The pace of class is accelerating really fast now. We started diving into Ruby this past week, and I have learned more in that short time period than I did in several months of self-study. We had a couple interesting challenges to complete over the weekend, the first of which I’ll talk about in this post.

Pig Latin Challenge

The first weekend challenge that Jeff gave us entailed creating a Ruby program that could translate any string into Pig Latin.
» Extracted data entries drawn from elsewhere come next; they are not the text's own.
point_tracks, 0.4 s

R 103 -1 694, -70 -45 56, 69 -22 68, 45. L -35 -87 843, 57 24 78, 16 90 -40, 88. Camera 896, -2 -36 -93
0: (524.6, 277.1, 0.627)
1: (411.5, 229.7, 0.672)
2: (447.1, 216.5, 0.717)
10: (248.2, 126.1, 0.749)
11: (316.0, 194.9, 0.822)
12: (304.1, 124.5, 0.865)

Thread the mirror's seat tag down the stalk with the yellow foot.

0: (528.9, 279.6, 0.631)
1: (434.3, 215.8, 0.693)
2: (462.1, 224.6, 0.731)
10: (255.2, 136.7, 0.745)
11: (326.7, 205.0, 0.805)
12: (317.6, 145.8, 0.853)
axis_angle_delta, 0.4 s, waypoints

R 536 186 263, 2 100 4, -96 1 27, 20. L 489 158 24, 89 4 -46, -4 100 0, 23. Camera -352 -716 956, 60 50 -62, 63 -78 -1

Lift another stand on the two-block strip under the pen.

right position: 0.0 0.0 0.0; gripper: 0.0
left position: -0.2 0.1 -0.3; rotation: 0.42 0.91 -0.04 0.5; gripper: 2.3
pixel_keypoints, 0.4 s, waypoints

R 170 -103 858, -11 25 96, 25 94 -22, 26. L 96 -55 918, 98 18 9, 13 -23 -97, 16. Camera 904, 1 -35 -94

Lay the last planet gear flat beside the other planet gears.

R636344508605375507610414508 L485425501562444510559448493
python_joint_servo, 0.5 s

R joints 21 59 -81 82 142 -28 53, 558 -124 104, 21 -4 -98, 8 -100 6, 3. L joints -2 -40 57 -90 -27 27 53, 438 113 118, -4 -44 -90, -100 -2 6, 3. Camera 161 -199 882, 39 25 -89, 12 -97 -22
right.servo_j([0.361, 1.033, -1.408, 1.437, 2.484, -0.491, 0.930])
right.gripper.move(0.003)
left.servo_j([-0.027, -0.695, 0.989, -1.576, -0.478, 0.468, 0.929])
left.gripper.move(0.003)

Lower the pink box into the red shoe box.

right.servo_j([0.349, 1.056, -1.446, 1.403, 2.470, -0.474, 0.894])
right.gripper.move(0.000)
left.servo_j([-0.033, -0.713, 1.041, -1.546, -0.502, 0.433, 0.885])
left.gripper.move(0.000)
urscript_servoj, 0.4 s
The instructions were as follows:


For this challenge, you’ll need to encode sentences into pig latin, and also decode them.

You’ll need to write two methods: one to encode, and one to decode.


“ruby rules” becomes “ubyray ulesray” “go blackhawks” becomes “ogay lackhawksbay” “apples are happy fruit” becomes “applesay areay appyhay ruitfay”

Encoding rules are widely debated, so here are some simple ones to get us started:

  1. If a word starts with a consonant, move it to the end of the word, and then add “ay”
  2. If a word starts with a vowel, simply add “ay” to the end of the word.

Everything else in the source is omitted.